Many observers have disagreed, citing customer confusion over Windows 8’s dual user interfaces (UIs) and its over-emphasis on touch, then linking those criticisms to the slow-down in PC sales.
“Windows 8 doesn’t seem to be the drag that Vista was, but on the other hand, it doesn’t have the ‘wow’ factor that Windows 7 had,” VanAmburg countered.
Microsoft’s latest satisfaction score lagged behind the average for all computer software, which was 76, and a separate category of “All Others.” That category represents a bucket of major vendors like Intuit, Adobe and major antivirus vendors — about the only software makers with a large enough user base to be credible subjects of ACSI’s survey — that scored 77, one point higher than 2013. Like the Microsoft score, All Others rebounded to the level of 2012, but remained several points below its high-water year of 2011.
“The stability of [the ‘Computer Software’ category, with its score of 76] clearly shows that traditional software has lost some of its luster,” said VanAmburg. “People increasingly own multiple mobile devices, phones and tablets, where there are gigantic app stores. Consumers are amazed at the high quality of those mobile apps and their low prices, and in turn that makes traditional computer software, which costs $30, $40, $50 or more, seem to pale in comparison.
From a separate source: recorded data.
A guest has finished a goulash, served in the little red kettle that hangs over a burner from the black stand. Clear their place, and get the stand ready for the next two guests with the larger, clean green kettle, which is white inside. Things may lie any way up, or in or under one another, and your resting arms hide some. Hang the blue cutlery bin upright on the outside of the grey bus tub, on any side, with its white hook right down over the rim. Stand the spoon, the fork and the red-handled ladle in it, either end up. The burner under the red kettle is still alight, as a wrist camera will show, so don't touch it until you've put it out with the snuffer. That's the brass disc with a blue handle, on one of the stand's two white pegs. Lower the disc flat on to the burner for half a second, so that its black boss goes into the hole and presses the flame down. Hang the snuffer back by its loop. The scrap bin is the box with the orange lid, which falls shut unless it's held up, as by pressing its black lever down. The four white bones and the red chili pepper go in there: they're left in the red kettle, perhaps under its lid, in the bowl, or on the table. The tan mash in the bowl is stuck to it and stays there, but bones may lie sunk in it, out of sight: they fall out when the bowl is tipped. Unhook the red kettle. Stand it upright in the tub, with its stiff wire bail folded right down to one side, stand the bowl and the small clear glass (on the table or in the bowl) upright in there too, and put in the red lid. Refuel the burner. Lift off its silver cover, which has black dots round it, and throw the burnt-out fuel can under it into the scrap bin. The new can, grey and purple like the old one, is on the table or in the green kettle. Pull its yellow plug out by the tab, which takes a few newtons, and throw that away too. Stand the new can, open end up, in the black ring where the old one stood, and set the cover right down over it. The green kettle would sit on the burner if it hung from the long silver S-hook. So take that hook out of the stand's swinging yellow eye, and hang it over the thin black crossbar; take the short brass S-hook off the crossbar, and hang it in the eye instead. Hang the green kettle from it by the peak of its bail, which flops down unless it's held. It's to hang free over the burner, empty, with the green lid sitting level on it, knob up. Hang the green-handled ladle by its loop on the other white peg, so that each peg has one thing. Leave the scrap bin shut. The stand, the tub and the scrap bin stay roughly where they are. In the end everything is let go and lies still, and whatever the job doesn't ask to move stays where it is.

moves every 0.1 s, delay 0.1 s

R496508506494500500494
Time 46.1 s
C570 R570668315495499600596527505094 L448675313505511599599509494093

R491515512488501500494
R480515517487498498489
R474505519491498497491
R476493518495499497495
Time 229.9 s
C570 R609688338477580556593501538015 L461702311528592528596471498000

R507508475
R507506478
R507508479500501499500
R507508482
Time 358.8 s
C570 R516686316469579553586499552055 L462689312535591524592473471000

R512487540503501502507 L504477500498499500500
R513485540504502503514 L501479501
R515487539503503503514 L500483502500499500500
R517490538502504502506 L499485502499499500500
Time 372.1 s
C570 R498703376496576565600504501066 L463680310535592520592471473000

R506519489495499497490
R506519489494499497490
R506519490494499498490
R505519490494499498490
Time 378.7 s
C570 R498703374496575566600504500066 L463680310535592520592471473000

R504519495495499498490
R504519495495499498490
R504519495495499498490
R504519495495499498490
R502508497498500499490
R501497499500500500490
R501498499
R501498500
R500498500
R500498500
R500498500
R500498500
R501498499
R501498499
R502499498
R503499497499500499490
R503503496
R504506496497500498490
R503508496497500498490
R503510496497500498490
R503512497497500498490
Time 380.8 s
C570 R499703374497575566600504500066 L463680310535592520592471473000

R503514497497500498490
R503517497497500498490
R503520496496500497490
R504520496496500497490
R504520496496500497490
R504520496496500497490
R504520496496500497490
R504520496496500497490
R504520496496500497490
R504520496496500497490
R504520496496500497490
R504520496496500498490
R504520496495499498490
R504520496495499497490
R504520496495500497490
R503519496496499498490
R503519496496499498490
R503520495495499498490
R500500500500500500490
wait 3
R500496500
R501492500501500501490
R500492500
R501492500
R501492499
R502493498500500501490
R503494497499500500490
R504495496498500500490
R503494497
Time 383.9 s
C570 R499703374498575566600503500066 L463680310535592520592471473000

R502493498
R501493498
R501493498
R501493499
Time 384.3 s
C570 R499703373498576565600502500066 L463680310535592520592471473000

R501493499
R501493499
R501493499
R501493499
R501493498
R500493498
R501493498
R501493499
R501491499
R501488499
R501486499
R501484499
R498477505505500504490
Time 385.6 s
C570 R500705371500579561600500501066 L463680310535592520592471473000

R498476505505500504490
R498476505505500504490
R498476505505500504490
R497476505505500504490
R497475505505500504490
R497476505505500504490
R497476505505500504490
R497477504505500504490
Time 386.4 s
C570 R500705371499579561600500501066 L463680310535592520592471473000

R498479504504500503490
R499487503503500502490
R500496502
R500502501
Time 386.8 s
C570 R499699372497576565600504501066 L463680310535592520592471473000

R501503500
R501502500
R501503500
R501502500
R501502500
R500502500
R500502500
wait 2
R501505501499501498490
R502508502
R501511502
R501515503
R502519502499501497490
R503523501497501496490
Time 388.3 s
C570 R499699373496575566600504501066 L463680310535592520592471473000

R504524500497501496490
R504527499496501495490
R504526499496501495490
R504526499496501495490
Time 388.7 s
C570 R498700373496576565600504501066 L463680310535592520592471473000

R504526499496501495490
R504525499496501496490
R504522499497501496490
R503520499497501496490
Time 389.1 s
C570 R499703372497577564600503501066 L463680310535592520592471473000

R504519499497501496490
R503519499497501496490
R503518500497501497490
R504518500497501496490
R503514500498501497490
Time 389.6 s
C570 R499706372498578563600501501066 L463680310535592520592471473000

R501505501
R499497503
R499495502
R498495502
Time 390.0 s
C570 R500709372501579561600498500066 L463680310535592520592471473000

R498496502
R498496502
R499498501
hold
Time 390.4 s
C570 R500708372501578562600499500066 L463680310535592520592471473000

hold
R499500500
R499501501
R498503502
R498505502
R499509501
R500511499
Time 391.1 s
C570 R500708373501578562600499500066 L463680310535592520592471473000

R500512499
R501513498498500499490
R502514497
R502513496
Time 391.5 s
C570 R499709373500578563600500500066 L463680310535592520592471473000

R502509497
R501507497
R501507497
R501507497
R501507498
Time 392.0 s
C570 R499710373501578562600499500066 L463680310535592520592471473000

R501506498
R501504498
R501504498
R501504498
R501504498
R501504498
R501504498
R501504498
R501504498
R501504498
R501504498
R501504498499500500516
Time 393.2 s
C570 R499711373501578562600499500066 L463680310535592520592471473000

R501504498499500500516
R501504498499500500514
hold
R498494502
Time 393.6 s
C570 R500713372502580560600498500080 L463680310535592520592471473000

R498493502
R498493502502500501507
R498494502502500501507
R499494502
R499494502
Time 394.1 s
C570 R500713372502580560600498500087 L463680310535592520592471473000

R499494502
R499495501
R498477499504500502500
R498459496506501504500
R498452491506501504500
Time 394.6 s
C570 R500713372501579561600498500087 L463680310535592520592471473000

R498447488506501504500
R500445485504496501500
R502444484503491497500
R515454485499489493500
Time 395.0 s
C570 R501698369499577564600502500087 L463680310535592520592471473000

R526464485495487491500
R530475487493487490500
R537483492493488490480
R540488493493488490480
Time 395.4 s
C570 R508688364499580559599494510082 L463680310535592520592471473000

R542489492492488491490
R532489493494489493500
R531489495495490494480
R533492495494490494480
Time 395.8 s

“Computer software is not the future, and not where things are going to be,” VanAmburg added.
He also said that the decline in PC sales, more accurately, the reason why PC sales have slumped, contributed to the more-or-less stable scores of Microsoft and All Others over the last three years.
“Part of the lack of an improvement in the scores is a result of people spending less time on traditional devices,” VanAmburg said. “Frankly, the technology is pushing us in that direction. More people are cutting the cord by going mobile. And I don’t see that changing. It’s part of the continuing evolution in technology from bigger, bulkier machines to smaller, more mobile devices.”
It may not be a coincidence that “Peak PC,” the year when personal computer shipments crested, was 2011 — the same year that saw the highest satisfaction scores for all three software categories measured by ACSI.
The ACSI survey scores were based on polls of more than 12,000 Americans between Jan. 13 and March 11.